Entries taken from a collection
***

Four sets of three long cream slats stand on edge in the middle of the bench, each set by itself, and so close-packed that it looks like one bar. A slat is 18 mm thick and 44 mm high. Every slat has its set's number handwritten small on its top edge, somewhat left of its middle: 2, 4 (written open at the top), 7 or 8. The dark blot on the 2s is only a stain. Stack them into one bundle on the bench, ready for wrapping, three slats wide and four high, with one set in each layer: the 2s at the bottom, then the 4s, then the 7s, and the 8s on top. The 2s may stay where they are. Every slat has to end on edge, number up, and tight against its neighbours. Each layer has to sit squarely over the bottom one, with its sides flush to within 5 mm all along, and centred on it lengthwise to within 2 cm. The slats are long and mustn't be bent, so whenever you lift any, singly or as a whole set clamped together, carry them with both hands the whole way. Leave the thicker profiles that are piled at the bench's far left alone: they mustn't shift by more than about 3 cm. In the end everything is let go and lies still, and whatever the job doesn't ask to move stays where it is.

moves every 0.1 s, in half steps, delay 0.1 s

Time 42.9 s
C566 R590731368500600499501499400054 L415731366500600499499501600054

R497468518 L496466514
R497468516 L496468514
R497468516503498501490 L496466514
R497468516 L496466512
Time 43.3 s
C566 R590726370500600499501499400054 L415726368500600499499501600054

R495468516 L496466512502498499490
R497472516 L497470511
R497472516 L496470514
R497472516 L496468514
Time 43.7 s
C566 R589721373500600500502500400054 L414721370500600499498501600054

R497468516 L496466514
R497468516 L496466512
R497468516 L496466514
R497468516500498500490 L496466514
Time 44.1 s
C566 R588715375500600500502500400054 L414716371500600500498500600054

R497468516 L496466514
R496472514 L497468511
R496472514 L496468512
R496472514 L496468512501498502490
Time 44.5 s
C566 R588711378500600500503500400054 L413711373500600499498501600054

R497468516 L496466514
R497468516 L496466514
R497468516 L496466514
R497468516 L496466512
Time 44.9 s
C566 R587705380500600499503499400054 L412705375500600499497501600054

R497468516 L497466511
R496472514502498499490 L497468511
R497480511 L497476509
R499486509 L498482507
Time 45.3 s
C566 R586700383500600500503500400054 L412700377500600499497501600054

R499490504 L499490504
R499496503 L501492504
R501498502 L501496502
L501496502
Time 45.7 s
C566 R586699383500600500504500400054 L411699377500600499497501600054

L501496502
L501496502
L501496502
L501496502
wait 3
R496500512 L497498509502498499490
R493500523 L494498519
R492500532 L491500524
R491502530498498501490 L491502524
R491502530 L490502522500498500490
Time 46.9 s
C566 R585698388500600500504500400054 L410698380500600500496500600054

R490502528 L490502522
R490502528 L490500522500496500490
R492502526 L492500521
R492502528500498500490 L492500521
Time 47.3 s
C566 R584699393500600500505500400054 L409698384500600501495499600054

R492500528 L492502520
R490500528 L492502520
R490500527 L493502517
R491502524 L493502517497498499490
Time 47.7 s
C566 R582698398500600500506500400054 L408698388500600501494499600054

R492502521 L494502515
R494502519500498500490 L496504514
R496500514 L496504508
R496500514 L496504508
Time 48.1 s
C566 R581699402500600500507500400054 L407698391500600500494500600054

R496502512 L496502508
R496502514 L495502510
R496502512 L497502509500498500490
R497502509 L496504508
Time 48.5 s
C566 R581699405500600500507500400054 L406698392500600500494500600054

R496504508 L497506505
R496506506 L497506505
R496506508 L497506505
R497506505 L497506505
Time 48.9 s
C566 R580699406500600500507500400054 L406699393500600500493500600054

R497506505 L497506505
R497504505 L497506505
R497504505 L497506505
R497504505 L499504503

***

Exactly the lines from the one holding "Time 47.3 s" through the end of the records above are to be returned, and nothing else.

Time 47.3 s
C566 R584699393500600500505500400054 L409698384500600501495499600054

R492500528 L492502520
R490500528 L492502520
R490500527 L493502517
R491502524 L493502517497498499490
Time 47.7 s
C566 R582698398500600500506500400054 L408698388500600501494499600054

R492502521 L494502515
R494502519500498500490 L496504514
R496500514 L496504508
R496500514 L496504508
Time 48.1 s
C566 R581699402500600500507500400054 L407698391500600500494500600054

R496502512 L496502508
R496502514 L495502510
R496502512 L497502509500498500490
R497502509 L496504508
Time 48.5 s
C566 R581699405500600500507500400054 L406698392500600500494500600054

R496504508 L497506505
R496506506 L497506505
R496506508 L497506505
R497506505 L497506505
Time 48.9 s
C566 R580699406500600500507500400054 L406699393500600500493500600054

R497506505 L497506505
R497504505 L497506505
R497504505 L497506505
R497504505 L499504503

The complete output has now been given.